News | June 11, 2018

SRP Flowtography, Snowtography On Display

Flowtography peak flow image-M

Time-Lapse Technology Helps Visualize, Monitor Stream/Snow, Watershed Conditions and Changes

Five years after its unveiling in Arizona, SRP Flowtography technology is about to be taken to the next level.

Although it started with a catchy name, SRP Flowtography has more than held its own as a simple and inexpensive way to monitor stream flow by using time-lapse cameras and an in-stream visual staff gage (event gage) to provide a better understanding of stream behavior and overall watershed conditions.

With the success of SRP Flowtography came the development of its sister technology, SRP Snowtography, which also utilizes time-lapse imagery to record not only snow levels during the winter but provides four-season monitoring of watershed health over time at strategically selected elevations in between 4,000 to 8,000 feet.

Phoenix-based Salt River Project (SRP) has been utilizing SRP Flowtography since its launch in 2013 and added SRP Snowtography in 2017, learning more each day about the additional benefits this technology offers. Both devices have taken watershed monitoring and management to a whole new level, beyond conventional devices that track runoff from snowmelt and rainfall -- while also offering visual proof of snow accumulation or a stream’s flow or lack thereof.

Lee Ester, manager of SRP’s Water Measurement department and an SRP employee for more than 30 years, is taking SRP Flowtography and SRP Snowtography on the road for the first time this week at the American Water Works Association’s ACE18 Annual Conference & Exposition in Las Vegas.

Ester’s group is tasked with, among other things, the important job of measuring river and stream flows across SRP’s 13,000-square-foot watershed before the rain and melting snow is captured and stored in the reservoirs along the Salt and Verde rivers in Arizona. Those drops eventually wind up behind the seven dams operated and managed by SRP, the largest provider of water and power to the greater Phoenix metropolitan area.

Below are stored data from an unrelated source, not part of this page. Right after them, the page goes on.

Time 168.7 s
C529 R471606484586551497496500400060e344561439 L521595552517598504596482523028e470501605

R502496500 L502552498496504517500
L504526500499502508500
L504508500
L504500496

Ester has spent much of his career at SRP searching for new ways and technologies that make it more efficient, more informative and less costly for water managers to track conventional water flow data. But even with the variety of rain gages and other measuring equipment at his disposal, Ester had never come across a device to track the runoff from snowmelt and rainfall that also offered visual proof of snow accumulation or a stream’s flow -- until now.

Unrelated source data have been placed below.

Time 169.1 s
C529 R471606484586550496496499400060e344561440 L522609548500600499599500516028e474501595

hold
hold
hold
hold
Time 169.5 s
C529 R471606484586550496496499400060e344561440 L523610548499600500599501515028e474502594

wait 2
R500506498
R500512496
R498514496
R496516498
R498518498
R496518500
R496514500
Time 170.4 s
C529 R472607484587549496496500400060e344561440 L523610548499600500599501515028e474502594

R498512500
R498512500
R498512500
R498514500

Taking it into his own hands, in the spring of 2012 Ester developed the SRP Flowtography technology, which is a method using time-lapse imagery and a precisely located in-stream event gage to record all stream-flow activity and conditions at a particular location. These images can then be combined with electronic data for precise water-depth calibration and event analytics.

When the electronic data is collected, so too are the images from the SRP Flowtography equipment on site. Back in the office, the conventional electronic data is processed for stage accuracy by consulting, comparing and verifying the images collected against the images collected, which is especially useful in seasonal and flashy ephemeral stream events.

“Conventional water depth data collection methods require expensive equipment and infrastructure to be installed and maintained,” said Ester. “When finished the site is left to operate on its own with an expectation for accurate data, but accuracy is not always assured and only spot visits are possible to ‘calibrate’ -- or make adjustments -- to the data collected once back in the office.

“With SRP Flowtography and SRP Snowtography we are collecting 35,000 photos per site per year, and those final images provide a highly needed source of ‘secondary’ information to ensure that stream events are correctly characterized.”

Ester noted that this technology has already been field tested for five years by his department across the Verde Watershed and at other client sites to track watershed conditions and health in Arizona’s forests.

“In the science of hydrology and in watershed management, monitoring and measurement, a picture is now worth more than words with SRP Flowtography and SRP Snowtography,” he said.